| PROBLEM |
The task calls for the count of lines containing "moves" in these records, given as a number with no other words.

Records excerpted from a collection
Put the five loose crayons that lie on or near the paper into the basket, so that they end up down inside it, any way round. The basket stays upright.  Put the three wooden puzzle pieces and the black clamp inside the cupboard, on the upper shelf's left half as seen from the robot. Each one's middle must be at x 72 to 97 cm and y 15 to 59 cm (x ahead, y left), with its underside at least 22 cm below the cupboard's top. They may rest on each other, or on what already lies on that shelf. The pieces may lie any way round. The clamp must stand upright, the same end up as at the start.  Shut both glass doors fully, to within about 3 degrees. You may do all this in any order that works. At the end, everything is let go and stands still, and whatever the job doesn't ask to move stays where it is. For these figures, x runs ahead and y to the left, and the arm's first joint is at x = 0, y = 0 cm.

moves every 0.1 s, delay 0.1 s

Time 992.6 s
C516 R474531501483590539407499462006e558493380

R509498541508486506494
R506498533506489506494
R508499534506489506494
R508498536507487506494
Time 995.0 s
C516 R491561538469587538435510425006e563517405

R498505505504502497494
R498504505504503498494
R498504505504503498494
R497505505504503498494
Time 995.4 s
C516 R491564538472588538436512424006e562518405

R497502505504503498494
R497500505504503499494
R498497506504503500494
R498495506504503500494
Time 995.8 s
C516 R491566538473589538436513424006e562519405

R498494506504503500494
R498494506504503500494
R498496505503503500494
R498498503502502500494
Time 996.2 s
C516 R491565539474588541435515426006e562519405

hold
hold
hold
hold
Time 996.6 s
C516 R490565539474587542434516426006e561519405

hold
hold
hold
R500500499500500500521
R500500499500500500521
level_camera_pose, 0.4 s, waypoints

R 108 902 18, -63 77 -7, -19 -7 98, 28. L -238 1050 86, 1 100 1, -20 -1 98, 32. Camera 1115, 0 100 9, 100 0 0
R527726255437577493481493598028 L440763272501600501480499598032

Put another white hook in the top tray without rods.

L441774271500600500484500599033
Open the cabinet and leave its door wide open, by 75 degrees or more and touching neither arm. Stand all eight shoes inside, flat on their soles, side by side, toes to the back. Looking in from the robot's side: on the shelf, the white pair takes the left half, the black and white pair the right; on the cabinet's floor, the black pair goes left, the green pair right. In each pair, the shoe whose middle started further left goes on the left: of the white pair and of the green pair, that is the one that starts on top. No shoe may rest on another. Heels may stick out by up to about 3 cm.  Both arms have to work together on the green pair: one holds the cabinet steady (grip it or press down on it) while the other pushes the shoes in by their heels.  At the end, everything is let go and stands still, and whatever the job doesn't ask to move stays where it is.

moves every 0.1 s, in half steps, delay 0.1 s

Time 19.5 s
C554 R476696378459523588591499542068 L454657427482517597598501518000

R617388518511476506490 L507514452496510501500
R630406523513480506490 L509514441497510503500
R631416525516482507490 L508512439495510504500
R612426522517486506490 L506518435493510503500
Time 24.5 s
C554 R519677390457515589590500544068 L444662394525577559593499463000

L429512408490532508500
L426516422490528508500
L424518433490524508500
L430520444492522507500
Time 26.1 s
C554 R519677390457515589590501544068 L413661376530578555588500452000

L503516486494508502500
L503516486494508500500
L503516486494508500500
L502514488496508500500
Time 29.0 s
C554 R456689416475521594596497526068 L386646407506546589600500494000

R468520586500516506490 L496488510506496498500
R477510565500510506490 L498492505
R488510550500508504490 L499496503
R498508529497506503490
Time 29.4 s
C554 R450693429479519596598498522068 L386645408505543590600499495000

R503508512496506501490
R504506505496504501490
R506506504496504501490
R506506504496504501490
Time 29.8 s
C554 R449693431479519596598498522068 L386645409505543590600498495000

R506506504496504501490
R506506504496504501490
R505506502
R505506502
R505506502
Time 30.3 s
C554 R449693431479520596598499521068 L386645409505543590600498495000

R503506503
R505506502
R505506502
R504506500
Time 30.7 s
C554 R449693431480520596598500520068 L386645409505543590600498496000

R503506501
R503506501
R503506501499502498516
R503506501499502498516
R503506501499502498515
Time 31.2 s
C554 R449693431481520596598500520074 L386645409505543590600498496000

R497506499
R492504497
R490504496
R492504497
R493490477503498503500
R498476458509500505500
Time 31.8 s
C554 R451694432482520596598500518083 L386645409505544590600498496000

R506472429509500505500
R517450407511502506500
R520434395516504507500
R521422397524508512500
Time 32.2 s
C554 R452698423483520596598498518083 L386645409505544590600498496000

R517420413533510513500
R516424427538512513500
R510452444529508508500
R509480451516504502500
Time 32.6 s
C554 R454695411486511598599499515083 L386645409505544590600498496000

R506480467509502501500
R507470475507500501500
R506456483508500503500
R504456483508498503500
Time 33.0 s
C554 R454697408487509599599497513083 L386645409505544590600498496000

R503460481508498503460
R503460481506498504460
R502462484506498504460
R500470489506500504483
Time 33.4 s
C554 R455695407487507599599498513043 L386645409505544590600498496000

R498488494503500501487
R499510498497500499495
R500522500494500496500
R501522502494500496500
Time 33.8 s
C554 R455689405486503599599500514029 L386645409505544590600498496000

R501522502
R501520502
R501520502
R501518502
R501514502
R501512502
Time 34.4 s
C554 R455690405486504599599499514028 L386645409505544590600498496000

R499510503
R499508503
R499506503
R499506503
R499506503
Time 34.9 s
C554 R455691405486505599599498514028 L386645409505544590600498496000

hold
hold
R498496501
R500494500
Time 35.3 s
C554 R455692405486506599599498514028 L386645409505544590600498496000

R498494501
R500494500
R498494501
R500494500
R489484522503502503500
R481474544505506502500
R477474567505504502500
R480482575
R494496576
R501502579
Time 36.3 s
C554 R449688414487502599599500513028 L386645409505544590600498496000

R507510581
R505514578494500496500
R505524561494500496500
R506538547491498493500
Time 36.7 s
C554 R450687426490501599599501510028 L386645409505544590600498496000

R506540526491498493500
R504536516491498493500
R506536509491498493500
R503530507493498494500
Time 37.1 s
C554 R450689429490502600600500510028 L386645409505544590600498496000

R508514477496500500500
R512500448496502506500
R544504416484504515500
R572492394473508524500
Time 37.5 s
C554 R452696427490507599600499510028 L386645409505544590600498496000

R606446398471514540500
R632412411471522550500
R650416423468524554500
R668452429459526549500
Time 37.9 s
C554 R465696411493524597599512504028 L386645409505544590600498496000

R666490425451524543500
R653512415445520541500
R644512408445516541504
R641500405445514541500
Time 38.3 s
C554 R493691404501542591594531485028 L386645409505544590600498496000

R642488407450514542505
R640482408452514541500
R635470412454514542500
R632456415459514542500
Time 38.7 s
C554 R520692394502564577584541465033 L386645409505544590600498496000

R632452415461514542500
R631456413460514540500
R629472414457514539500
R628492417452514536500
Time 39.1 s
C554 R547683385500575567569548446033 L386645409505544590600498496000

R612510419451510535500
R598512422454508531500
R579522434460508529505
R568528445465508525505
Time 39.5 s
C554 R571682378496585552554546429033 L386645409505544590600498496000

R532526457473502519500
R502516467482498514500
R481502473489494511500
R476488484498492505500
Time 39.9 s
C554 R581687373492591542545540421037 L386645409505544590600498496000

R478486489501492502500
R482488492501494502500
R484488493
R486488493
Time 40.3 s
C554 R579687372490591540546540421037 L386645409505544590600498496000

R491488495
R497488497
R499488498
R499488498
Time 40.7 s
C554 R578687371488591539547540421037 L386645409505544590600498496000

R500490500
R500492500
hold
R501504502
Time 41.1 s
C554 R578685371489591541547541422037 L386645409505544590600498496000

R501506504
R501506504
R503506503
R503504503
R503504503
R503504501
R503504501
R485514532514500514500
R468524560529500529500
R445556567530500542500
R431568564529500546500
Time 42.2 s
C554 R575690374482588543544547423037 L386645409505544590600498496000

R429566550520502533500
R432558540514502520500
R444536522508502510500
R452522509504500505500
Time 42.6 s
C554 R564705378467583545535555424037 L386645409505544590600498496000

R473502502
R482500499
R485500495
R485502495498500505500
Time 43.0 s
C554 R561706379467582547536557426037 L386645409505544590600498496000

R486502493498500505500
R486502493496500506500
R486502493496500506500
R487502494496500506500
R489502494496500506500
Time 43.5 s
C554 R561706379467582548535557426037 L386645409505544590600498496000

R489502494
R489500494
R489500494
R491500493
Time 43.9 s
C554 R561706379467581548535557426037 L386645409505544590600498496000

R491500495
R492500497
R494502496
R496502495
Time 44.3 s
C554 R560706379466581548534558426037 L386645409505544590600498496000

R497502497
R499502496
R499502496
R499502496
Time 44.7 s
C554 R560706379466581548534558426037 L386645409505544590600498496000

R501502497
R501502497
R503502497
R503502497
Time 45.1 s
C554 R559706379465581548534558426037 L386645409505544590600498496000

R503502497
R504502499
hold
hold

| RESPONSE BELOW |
2